What is a sensory-friendly performance?

The first sensory-friendly performance was held at the Kennedy Center in Washington DC. Ideishi’s work with the Walnut’s education program had led him there and beyond, to work with theaters and performing arts centers around the country and the world to make their venues welcoming to people with autism. Certain adjustments and accommodations are made at sensory-friendly performances in order to create a relaxed experience.

A sensory-friendly performance will omit startling sounds or lighting effects. Audience members are permitted to vocalize, stand and leave seats during the performance. Use of personal electronic devices is permitted for communication or sensory reasons.

At the start and end of a show, house lights do not go completely dark. Actors introduce themselves before and after so that no one is surprised by anyone walking onstage. A quiet area is provided in the lobby. Ticket sales are intentionally limited so the theater will not fill to capacity. This provides a comfortable space in terms of movement and reactions.

What is the experience like?

The theater’s goal is to be the most welcoming. It should be a place where families can enjoy theater together. Their upcoming performance of Ivy + Bean will be performed for over 800 guests from Philadelphia schools, many of whom are children on the spectrum.

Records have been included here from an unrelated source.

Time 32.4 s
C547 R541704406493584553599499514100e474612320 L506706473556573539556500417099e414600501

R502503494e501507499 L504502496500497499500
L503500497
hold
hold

Before the performance, teaching artists and cast members will lead three schools in interactive workshops. This will include a show-and-tell with costumes, scenes and songs from the production, and an informational video produced by the theater. Students will be informed where they will enter the building, people they will pass on the way to their seats, what the theater looks like and where the actors will perform. The entire experience is designed to be welcoming and comforting.